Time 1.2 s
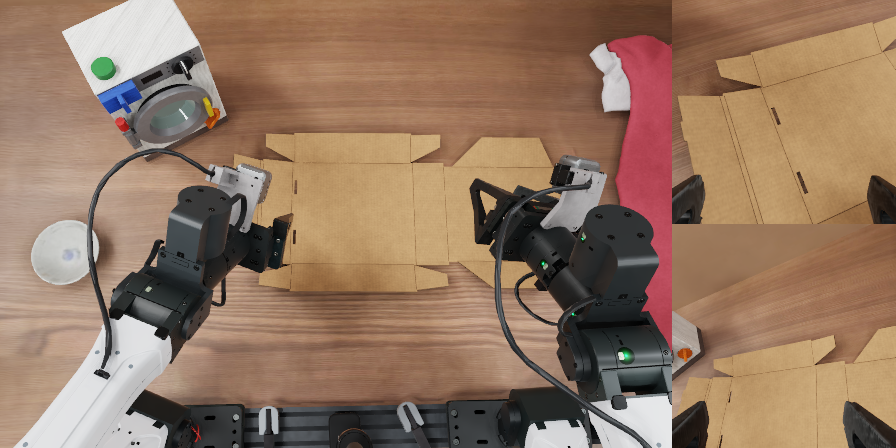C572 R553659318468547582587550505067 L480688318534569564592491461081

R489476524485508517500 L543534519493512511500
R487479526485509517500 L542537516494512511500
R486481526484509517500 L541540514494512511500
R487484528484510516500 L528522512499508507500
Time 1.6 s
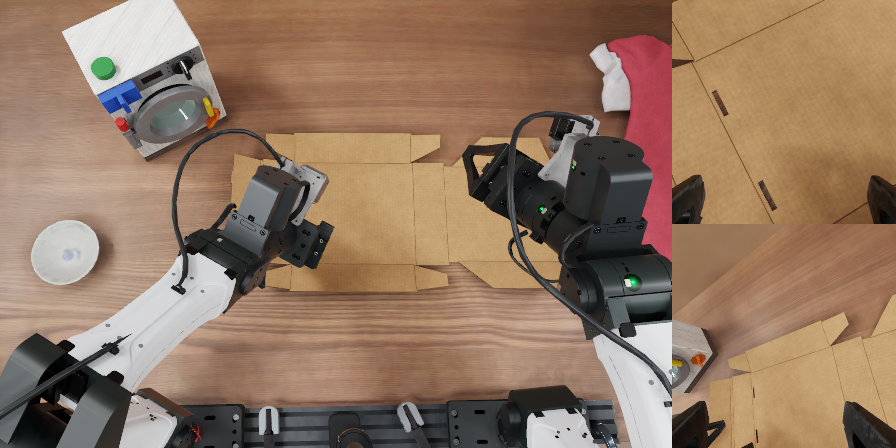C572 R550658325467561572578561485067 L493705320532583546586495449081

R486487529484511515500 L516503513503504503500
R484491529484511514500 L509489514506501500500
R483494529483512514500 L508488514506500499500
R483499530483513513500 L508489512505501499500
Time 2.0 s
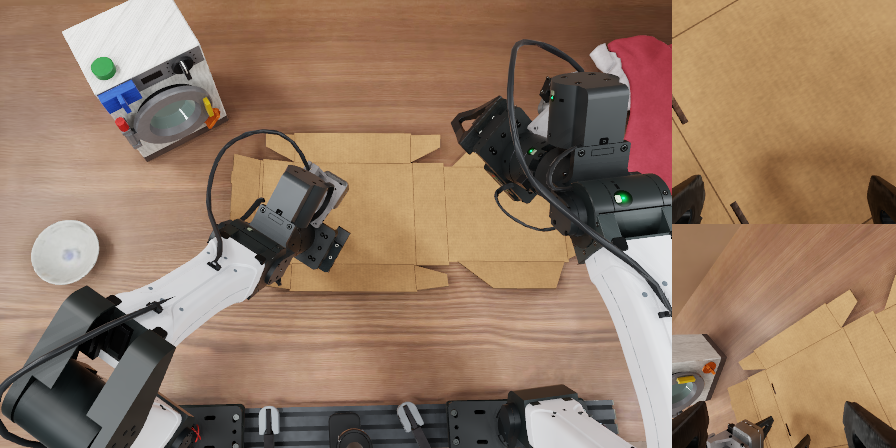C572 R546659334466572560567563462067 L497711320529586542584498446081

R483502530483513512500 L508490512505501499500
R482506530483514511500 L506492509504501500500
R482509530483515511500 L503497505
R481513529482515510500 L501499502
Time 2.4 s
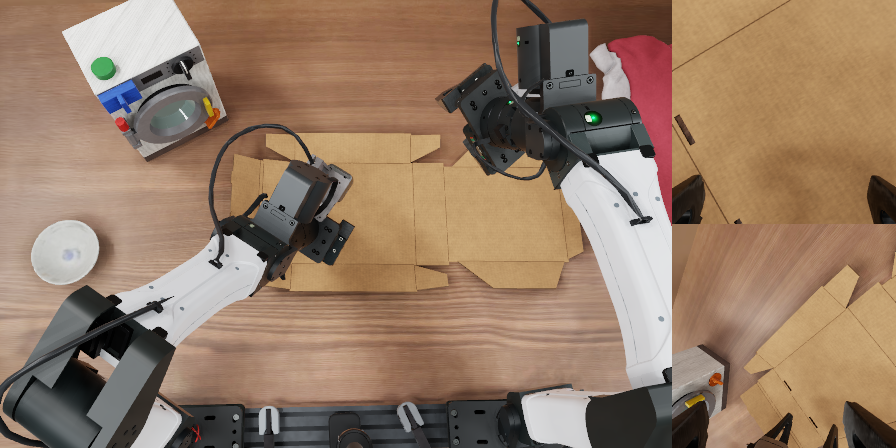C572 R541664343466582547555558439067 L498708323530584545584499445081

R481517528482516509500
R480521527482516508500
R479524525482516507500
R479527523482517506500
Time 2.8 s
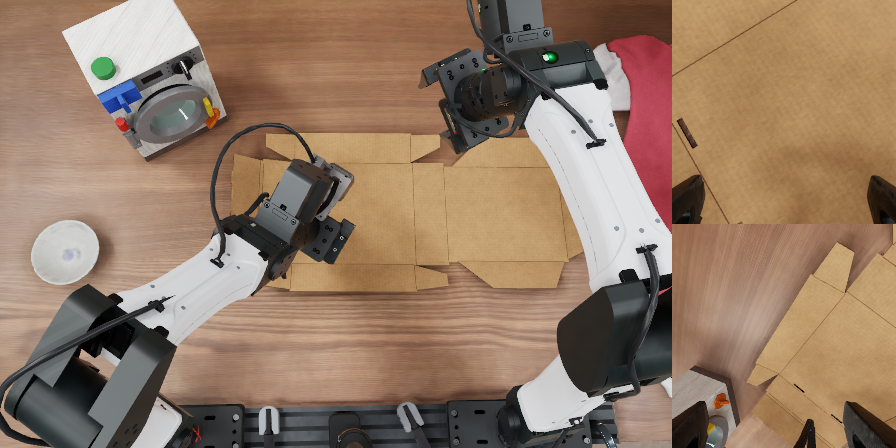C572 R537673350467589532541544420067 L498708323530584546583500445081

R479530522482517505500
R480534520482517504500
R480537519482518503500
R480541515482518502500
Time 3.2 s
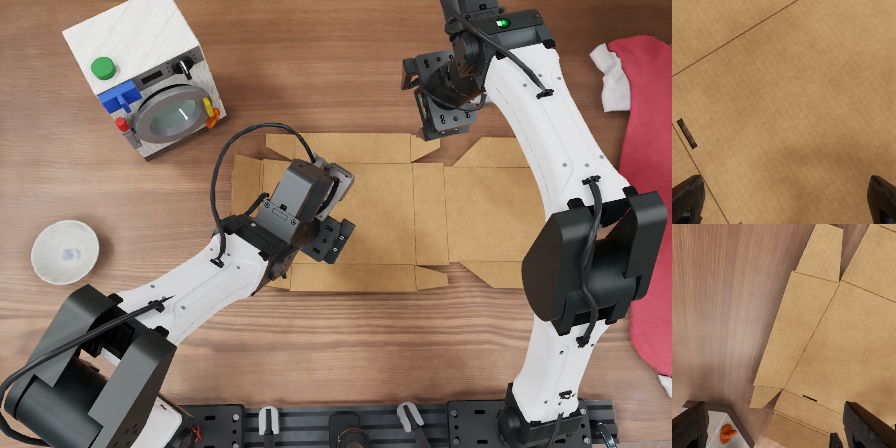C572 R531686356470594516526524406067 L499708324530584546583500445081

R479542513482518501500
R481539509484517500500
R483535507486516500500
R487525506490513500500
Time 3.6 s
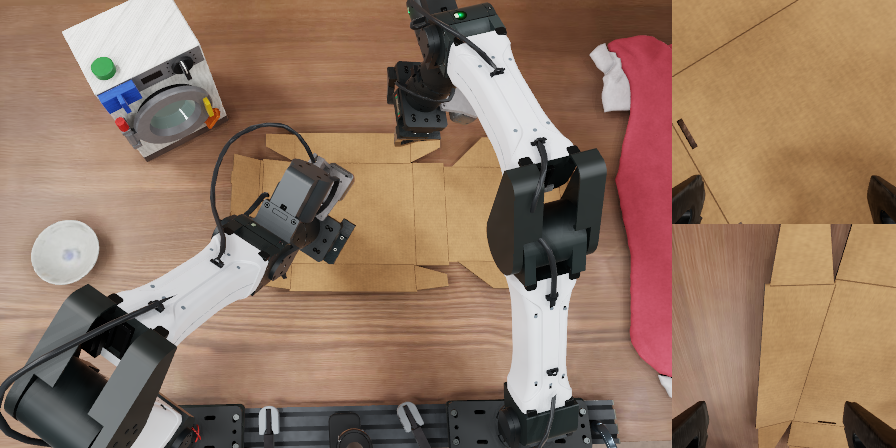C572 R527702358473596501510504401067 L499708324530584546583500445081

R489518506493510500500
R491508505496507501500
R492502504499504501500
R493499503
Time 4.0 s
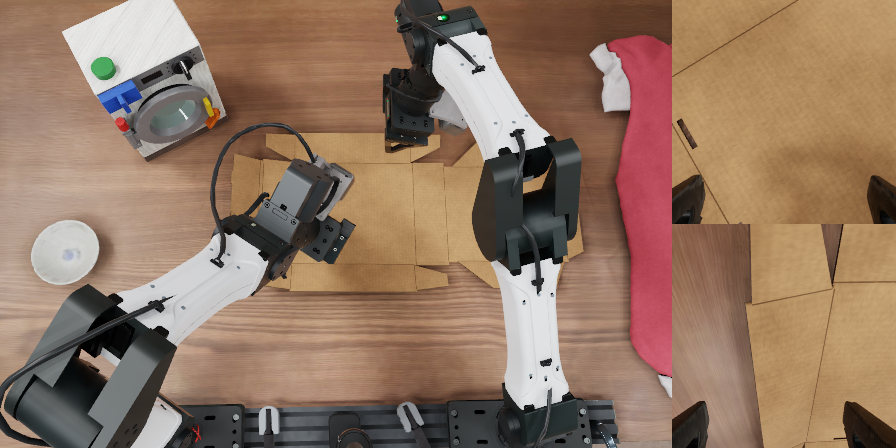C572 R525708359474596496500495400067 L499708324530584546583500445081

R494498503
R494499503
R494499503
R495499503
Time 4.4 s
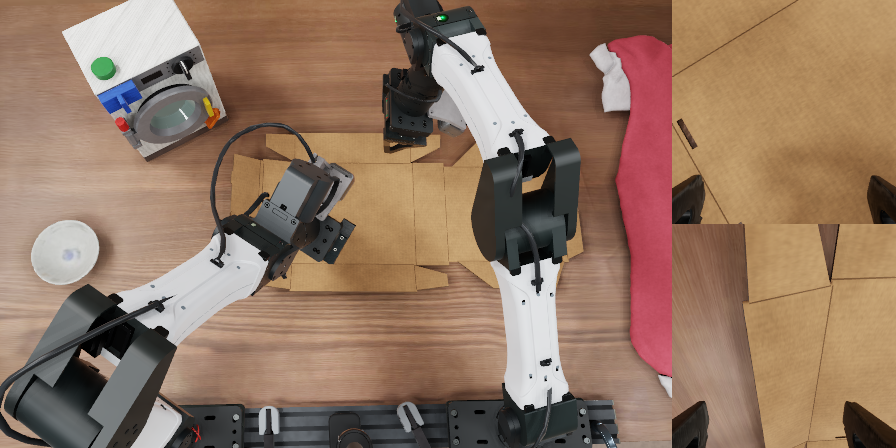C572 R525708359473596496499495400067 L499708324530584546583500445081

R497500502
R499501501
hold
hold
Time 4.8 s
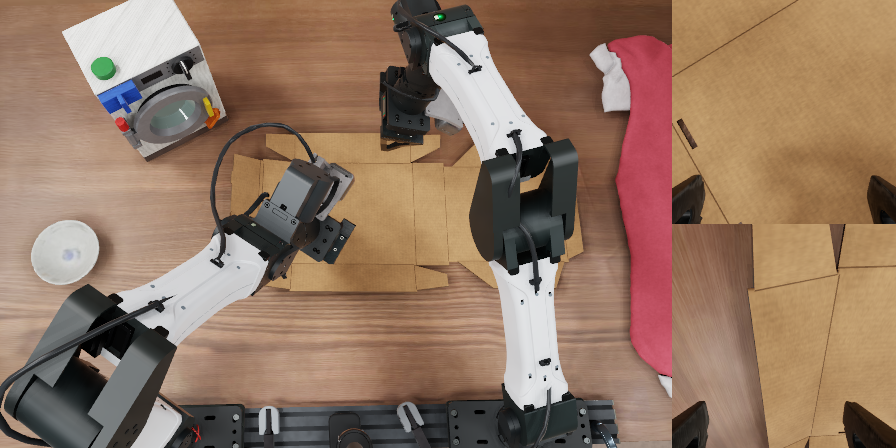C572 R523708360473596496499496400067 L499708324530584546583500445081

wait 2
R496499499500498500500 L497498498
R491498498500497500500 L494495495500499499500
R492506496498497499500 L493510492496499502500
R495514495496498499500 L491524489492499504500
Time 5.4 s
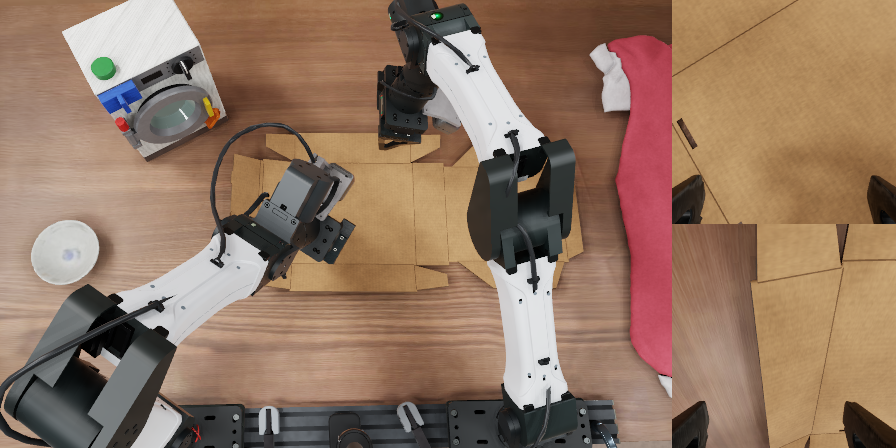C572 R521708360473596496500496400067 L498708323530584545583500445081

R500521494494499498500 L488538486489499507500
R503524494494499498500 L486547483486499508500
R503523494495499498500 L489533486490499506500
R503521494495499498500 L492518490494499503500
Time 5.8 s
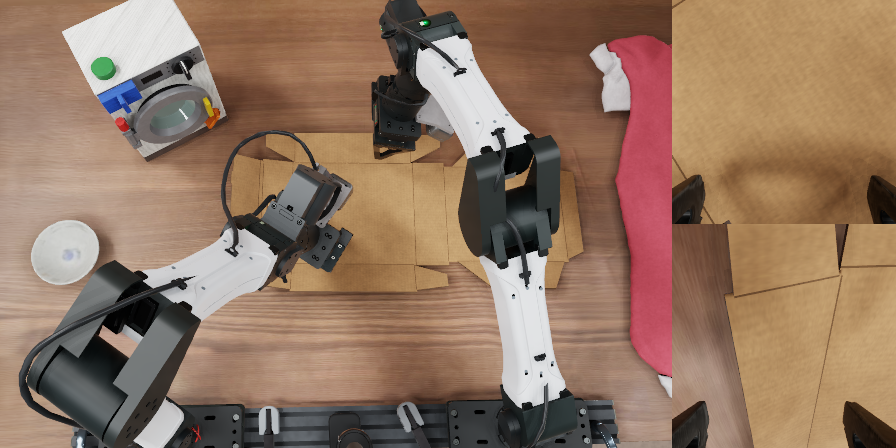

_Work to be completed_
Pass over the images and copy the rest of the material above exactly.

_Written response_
Time 1.2 s
C572 R553659318468547582587550505067 L480688318534569564592491461081

R489476524485508517500 L543534519493512511500
R487479526485509517500 L542537516494512511500
R486481526484509517500 L541540514494512511500
R487484528484510516500 L528522512499508507500
Time 1.6 s
C572 R550658325467561572578561485067 L493705320532583546586495449081

R486487529484511515500 L516503513503504503500
R484491529484511514500 L509489514506501500500
R483494529483512514500 L508488514506500499500
R483499530483513513500 L508489512505501499500
Time 2.0 s
C572 R546659334466572560567563462067 L497711320529586542584498446081

R483502530483513512500 L508490512505501499500
R482506530483514511500 L506492509504501500500
R482509530483515511500 L503497505
R481513529482515510500 L501499502
Time 2.4 s
C572 R541664343466582547555558439067 L498708323530584545584499445081

R481517528482516509500
R480521527482516508500
R479524525482516507500
R479527523482517506500
Time 2.8 s
C572 R537673350467589532541544420067 L498708323530584546583500445081

R479530522482517505500
R480534520482517504500
R480537519482518503500
R480541515482518502500
Time 3.2 s
C572 R531686356470594516526524406067 L499708324530584546583500445081

R479542513482518501500
R481539509484517500500
R483535507486516500500
R487525506490513500500
Time 3.6 s
C572 R527702358473596501510504401067 L499708324530584546583500445081

R489518506493510500500
R491508505496507501500
R492502504499504501500
R493499503
Time 4.0 s
C572 R525708359474596496500495400067 L499708324530584546583500445081

R494498503
R494499503
R494499503
R495499503
Time 4.4 s
C572 R525708359473596496499495400067 L499708324530584546583500445081

R497500502
R499501501
hold
hold
Time 4.8 s
C572 R523708360473596496499496400067 L499708324530584546583500445081

wait 2
R496499499500498500500 L497498498
R491498498500497500500 L494495495500499499500
R492506496498497499500 L493510492496499502500
R495514495496498499500 L491524489492499504500
Time 5.4 s
C572 R521708360473596496500496400067 L498708323530584545583500445081

R500521494494499498500 L488538486489499507500
R503524494494499498500 L486547483486499508500
R503523494495499498500 L489533486490499506500
R503521494495499498500 L492518490494499503500
Time 5.8 s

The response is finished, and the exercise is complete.